控え室の自動ドアが開き、受付にいた人が入ってくる。


「えーと、橘レオルさん。お時間なので案内します。私に付いてきてください。」


いつの間にか時間が経っていたことに驚いたが、大切なことを思い出せたから気にならなかった。

レオルの頭の中には全力でやろう。そのことしかなかった。


「はい!」


大きな返事をし、女性についていく。

道中、試験の内容を聞いてみたが着くまで明かせないとのこと。

対策とか全く出来てないし、普通は筆記試験だから、確かに問題は明かせない。が、教科くらい教えてくれてもいいだろう。

『中卒』である彼はその事に気が付き、いやな汗が背中をつたう。


(問題が簡単でありますように……)

「では、がんばってくださいね。」


扉が開き、中に入ると大きなスタジアムだった。

観客席にはたくさんの人がいた。

彼が状況が飲み込めず困惑していると


「おーい、こっちだ早く来い。」


声のする方に目を向けるとさっきの理事長がいた。


「えーとこれはいったい?」

「ん?あ~今日はな入学前の講習会をやっていてな。飽きてぶらついていたら君がいたからイベントとしてやろうと思っ

てな。」


一体何を言っているのか分からない。あまりにも理不尽というか横暴であるというか

ふざけんな!と叫びたくなる。どうしてこうなった。というか筆記試験ではないのか。


「それでは始めよう。」

「ちょ、ちょっと待ってください!この人たちは何故いるのですか!?」

「イベント代わりといっただろう?それに試験日に遅れたんだ、これくらいいいだろう?」

「うっ…そうですけど…分かりましたよ…」

「じゃあ、名前は?」

「橘レオルです…よろしくお願いします…。」


諦めて理事長と向き合うと理事長の他に2人いることに気が付く。


「紹介しよう。こっちは舞園 英莉といって、私の妹でありここの教員だ。」


女性のほうに目をやり一礼する。


「で、そっちはセレン・ヒューレット。本校の保険医の先生だ。」


男性のほうにも一礼する


「そして私が理事長の舞園 千鶴だ。よろしく。」


教員の紹介が終わったところで理事長が観客を黙らせる。スタジアムが一気に静かになった。


「さて今回君にやってもらうのは実技だ。英莉、頼む。」


英莉がレオルの前まで来る。


「今回あなたにやってもらう実技は私との模擬戦です。」

「模擬戦?」


すると後ろのほうのシャッターが開き見ると様々な武器が並べられていた。


「あの中から好きな武器を選んでください。どれでもいいですよ。」


筆記ではなく実技というところに多少は安心したものの、模擬戦というところに不安がある。

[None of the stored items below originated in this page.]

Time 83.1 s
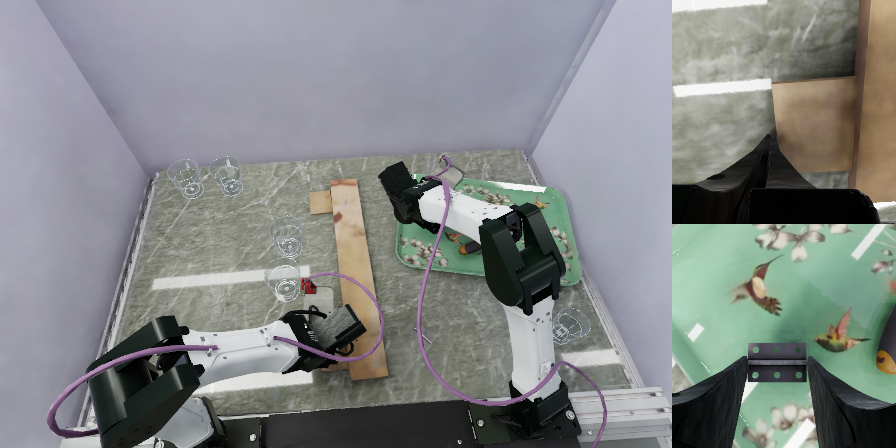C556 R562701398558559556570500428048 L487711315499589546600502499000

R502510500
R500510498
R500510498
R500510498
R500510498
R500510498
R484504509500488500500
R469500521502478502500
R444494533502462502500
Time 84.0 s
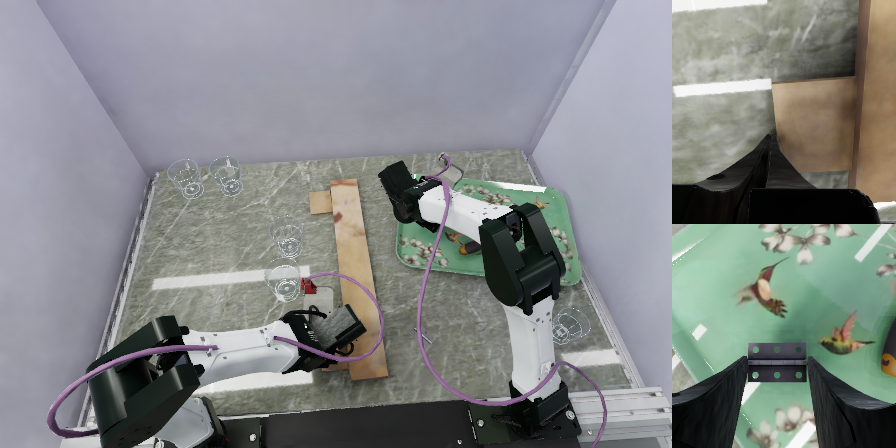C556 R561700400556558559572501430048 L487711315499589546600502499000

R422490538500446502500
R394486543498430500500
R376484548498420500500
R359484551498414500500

武器というわれ取り敢えず見ていくと、斧やら槍やら果ては扇、串まであり刀らしき物もあった。

武器以外にも見慣れぬ黒い玉や、銀色に光る本などもあった。

少し考えて彼は刀を手に取り英莉のもとへ向かった。


「では、はじめましょうか。ルールは簡単です。10分間私の攻撃を凌いでください。」

「え?いや、あの、」

「あと、凌ぐだけではなく貴方の方から私の首を取りに来てもかまいませんよ?」

「あ、はい。」


どうやら本当にやるしかないらしい。ここで喚こうが嘆こうががもはや手遅れ

息を整え集中する。緊張の糸を切らさないように警戒心を高める。

そして自分の荷物と一緒においてある刀に目をやり

(父さん、見ててね。)

と心の中で告げる。


そして----------


「はじめ!」


理事長の合図で始まった。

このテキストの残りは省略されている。